Utility FirstEnergy on Wednesday beat Wall Street expectations for the third-quarter profits, thanks to higher electricity rates and commercial and residential demand. Data centers, which are power hungry and necessary to support artificial intelligence's boom, have been preparing the U.S. electricity industry for a surge in nationwide electricity consumption. FirstEnergy, based in Akron, Ohio, has narrowed down its adjusted earnings estimate to between $2.50 to $2.56 per common share for the current quarter. This is still within its previous view of $2.40 - $2.60. The company's quarterly performance was improved by new Pennsylvania base rates, but this was partially offset by increased operating costs. FirstEnergy, for example, uses rate cases to determine customer charges by comparing the investments they made in their transmission and electric systems. In the next five years, the company plans to invest 30% more in transmission. Utility also increased its investment programme by 10%, to $5.5 billion in the current year. FirstEnergy electric distribution companies service 6 million customers across Ohio, Pennsylvania and New Jersey as well as in Maryland, West Virginia and New York. According to LSEG, the company reported an adjusted profit per share of 83 cents for the quarter that ended on September 30. This compares with an average analyst estimate of 77. Reporting by Vallari Shrivastava in Bengaluru and Sumit Saha; editing by Shreya biswas
Britain's environment advisers urge steeper emissions cut target for 2035
Britain's climate consultants, the Committee on Climate Change (CCC), has actually suggested in a. letter to federal government that it need to devote to minimizing. greenhouse gas emissions by 81% by 2035 in its approaching budget. next month.

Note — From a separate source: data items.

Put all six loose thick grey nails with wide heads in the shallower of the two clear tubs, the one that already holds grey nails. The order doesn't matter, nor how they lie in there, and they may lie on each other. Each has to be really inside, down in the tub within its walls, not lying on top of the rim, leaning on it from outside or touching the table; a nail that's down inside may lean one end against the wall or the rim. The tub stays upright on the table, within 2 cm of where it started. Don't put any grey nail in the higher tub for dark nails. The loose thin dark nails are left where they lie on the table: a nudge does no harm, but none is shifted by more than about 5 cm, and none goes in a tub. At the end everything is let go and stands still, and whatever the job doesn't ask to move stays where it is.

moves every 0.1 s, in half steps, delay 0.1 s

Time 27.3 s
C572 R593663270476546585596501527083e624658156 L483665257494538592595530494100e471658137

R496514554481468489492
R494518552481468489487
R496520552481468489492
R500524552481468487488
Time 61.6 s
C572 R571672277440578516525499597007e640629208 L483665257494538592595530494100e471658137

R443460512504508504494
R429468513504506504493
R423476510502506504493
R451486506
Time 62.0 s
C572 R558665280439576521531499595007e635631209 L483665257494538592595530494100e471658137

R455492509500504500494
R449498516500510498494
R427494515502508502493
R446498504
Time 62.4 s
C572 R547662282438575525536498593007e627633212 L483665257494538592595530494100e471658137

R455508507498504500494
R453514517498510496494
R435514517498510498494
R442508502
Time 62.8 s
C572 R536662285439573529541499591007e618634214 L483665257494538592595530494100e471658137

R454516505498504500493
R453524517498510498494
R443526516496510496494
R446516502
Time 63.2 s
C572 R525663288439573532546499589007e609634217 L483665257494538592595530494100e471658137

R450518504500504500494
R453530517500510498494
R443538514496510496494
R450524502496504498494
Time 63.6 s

The brand-new Labour federal government is anticipated to reveal boosts. in public costs and taxes in its first budget plan in 14 years. next week.
The emissions cut target advised by the advisors is. greater than the existing target of a 78% reduction by 2035. compared with 1990 levels and excludes international aviation. and shipping emissions.
However, it would make a reputable contribution towards. limiting international warming to 1.5 degrees Celsius above. pre-industrial levels, the committee said.
With environment damages already probed the world,. targeting an 81% emissions reduction by 2035 sets the right. level of ambition, stated Piers Forster, interim chair of the. committee. Our analysis shows this can be achieved in a way. that benefits jobs and the economy, offered we struck the. country's 2030 target - set in line with the CCC's suggestions in. 2020, he said.
The federal government needs to set out an upgraded climate strategy and. targets for 2035 before a U.N. deadline of February 2025.
In July this year, the CCC said Britain might miss its 2030. emissions reduction target and was off track to meet a. longer-term target of net zero emissions by mid-century.
The recommendations will likewise form part of the committee's seventh. carbon budget strategy covering the years 2038-2042 which is because of. be released in February next year.